Open Style Lab collects research gathered through these programs and shares it directly with clients through consulting services for a wide range of businesses. It has worked with many corporations, including Macy’s, IKEA and Microsoft.
In 2018, Open Style Lab ran a series of panels and workshops on accessible retail space for Macy’s at Herald Square, New York. “During these times we do a lot of workshops to show [the] industry what kind of examples are possible,” Jun said. “I think that’s probably the most powerful, to ideate and show how can they bring accessibility and inclusion, perhaps through some ideas, into their actual products or services.”

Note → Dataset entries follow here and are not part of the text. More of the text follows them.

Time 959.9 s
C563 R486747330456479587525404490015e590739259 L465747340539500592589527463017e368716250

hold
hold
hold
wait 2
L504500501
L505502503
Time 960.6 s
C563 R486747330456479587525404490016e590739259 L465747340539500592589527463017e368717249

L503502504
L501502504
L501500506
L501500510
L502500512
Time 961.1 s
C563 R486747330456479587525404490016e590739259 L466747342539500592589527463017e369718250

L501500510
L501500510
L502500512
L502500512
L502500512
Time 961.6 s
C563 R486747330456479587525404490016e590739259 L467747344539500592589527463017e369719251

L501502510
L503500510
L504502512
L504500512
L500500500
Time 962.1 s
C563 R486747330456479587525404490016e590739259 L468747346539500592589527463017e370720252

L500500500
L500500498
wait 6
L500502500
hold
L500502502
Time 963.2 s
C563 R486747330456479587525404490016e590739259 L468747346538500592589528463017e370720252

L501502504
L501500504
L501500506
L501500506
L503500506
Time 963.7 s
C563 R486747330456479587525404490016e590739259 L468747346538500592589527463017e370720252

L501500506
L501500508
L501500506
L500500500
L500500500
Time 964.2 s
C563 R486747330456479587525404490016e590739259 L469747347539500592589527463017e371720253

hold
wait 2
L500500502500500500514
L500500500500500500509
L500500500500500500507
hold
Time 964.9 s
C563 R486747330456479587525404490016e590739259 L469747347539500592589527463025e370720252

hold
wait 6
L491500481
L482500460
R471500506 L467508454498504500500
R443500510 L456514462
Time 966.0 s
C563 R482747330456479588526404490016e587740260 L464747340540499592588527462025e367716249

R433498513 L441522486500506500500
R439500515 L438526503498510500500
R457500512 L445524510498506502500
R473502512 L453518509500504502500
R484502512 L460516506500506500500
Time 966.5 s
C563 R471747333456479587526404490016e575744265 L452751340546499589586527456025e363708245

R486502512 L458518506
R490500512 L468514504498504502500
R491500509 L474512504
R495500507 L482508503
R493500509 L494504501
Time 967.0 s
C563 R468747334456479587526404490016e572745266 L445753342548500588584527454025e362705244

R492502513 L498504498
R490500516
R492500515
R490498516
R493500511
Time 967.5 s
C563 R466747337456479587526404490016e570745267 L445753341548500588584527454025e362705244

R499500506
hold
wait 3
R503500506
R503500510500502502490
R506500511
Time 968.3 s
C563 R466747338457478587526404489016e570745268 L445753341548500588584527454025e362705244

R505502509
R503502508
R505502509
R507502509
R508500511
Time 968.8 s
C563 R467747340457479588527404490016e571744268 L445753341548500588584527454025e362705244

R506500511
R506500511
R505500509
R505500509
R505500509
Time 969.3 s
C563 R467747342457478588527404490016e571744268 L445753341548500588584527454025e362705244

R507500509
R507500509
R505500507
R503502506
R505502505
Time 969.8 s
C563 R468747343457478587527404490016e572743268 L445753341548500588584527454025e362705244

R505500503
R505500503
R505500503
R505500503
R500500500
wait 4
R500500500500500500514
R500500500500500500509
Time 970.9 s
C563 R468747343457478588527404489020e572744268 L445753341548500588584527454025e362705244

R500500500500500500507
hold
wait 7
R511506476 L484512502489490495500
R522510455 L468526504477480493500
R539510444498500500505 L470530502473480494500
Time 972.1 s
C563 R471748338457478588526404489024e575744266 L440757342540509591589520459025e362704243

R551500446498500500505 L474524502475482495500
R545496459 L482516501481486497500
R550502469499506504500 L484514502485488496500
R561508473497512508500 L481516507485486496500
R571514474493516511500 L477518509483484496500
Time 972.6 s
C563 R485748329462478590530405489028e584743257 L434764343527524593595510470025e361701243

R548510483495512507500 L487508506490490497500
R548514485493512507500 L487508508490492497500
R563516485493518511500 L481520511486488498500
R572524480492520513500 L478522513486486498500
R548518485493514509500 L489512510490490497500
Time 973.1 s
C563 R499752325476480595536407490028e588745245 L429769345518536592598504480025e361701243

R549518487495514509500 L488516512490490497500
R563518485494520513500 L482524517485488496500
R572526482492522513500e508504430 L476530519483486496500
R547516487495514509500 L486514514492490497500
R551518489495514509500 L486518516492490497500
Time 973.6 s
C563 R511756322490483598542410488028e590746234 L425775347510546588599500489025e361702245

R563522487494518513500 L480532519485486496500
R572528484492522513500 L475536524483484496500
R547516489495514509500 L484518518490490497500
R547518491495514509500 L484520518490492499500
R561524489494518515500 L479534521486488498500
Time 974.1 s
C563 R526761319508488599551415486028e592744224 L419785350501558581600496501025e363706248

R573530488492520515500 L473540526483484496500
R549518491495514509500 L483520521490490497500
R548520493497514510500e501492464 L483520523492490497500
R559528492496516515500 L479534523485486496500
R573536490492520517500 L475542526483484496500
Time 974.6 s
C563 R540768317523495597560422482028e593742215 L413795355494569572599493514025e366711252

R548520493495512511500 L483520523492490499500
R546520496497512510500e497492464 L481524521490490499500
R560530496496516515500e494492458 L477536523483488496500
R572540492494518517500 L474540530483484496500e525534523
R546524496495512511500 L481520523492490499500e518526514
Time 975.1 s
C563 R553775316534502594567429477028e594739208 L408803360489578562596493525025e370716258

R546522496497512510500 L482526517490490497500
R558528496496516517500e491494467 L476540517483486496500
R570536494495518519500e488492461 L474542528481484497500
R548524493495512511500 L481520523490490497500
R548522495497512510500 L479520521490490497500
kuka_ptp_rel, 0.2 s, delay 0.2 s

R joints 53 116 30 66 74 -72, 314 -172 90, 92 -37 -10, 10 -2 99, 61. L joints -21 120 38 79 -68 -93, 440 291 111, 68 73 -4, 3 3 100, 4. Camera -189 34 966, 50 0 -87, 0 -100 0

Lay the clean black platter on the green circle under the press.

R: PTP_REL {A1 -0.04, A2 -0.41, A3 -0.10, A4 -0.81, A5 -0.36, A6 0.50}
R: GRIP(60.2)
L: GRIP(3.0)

Zelaya had a positive experience with Open Style Lab’s program. “I think that they have a voice for people with special needs, and they educate people who don't have special needs as well,” she said. “At first, I was nervous, but then I wanted to work with them more and I still do because they do really cool things. They make you understand, even if you don't understand. They help you, they don't push on you. They're comfortable to work with.”
Open Style Lab aims to spread awareness, share data and promote inclusive design within the exclusive fashion industry. The celebrated summer program has always been in-person, but because of the Covid-19 pandemic, it turned virtual. While Zoom lessons may prevent hands-on, collaborative studio work, it opens a range of opportunities that allow for more people to join from across the world, and of varying abilities.